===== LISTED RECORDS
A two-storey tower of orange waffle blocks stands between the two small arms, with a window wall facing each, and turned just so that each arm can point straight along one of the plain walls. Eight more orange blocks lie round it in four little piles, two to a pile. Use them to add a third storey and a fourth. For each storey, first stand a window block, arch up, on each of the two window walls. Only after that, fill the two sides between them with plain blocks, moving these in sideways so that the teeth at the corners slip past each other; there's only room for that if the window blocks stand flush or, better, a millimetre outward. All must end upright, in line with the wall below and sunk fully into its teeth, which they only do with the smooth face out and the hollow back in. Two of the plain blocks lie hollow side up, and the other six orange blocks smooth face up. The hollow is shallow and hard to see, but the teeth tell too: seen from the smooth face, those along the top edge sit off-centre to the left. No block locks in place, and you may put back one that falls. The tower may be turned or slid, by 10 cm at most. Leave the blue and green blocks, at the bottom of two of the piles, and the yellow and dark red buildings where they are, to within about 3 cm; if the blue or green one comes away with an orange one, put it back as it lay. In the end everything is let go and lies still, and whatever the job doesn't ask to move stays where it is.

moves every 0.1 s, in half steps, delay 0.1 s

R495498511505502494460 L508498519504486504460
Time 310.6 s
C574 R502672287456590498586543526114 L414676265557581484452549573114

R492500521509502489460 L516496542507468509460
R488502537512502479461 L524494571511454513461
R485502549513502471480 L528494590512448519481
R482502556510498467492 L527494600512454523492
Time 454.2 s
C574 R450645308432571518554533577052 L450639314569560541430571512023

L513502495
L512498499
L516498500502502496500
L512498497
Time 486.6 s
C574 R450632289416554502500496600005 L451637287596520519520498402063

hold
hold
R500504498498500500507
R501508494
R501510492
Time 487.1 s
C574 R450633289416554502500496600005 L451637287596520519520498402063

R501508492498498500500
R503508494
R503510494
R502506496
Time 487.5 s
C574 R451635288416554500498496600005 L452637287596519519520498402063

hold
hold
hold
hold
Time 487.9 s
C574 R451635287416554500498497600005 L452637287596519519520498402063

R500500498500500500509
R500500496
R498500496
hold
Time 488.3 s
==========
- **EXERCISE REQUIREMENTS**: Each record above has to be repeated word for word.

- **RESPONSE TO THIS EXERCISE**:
A two-storey tower of orange waffle blocks stands between the two small arms, with a window wall facing each, and turned just so that each arm can point straight along one of the plain walls. Eight more orange blocks lie round it in four little piles, two to a pile. Use them to add a third storey and a fourth. For each storey, first stand a window block, arch up, on each of the two window walls. Only after that, fill the two sides between them with plain blocks, moving these in sideways so that the teeth at the corners slip past each other; there's only room for that if the window blocks stand flush or, better, a millimetre outward. All must end upright, in line with the wall below and sunk fully into its teeth, which they only do with the smooth face out and the hollow back in. Two of the plain blocks lie hollow side up, and the other six orange blocks smooth face up. The hollow is shallow and hard to see, but the teeth tell too: seen from the smooth face, those along the top edge sit off-centre to the left. No block locks in place, and you may put back one that falls. The tower may be turned or slid, by 10 cm at most. Leave the blue and green blocks, at the bottom of two of the piles, and the yellow and dark red buildings where they are, to within about 3 cm; if the blue or green one comes away with an orange one, put it back as it lay. In the end everything is let go and lies still, and whatever the job doesn't ask to move stays where it is.

moves every 0.1 s, in half steps, delay 0.1 s

R495498511505502494460 L508498519504486504460
Time 310.6 s
C574 R502672287456590498586543526114 L414676265557581484452549573114

R492500521509502489460 L516496542507468509460
R488502537512502479461 L524494571511454513461
R485502549513502471480 L528494590512448519481
R482502556510498467492 L527494600512454523492
Time 454.2 s
C574 R450645308432571518554533577052 L450639314569560541430571512023

L513502495
L512498499
L516498500502502496500
L512498497
Time 486.6 s
C574 R450632289416554502500496600005 L451637287596520519520498402063

hold
hold
R500504498498500500507
R501508494
R501510492
Time 487.1 s
C574 R450633289416554502500496600005 L451637287596520519520498402063

R501508492498498500500
R503508494
R503510494
R502506496
Time 487.5 s
C574 R451635288416554500498496600005 L452637287596519519520498402063

hold
hold
hold
hold
Time 487.9 s
C574 R451635287416554500498497600005 L452637287596519519520498402063

R500500498500500500509
R500500496
R498500496
hold
Time 488.3 s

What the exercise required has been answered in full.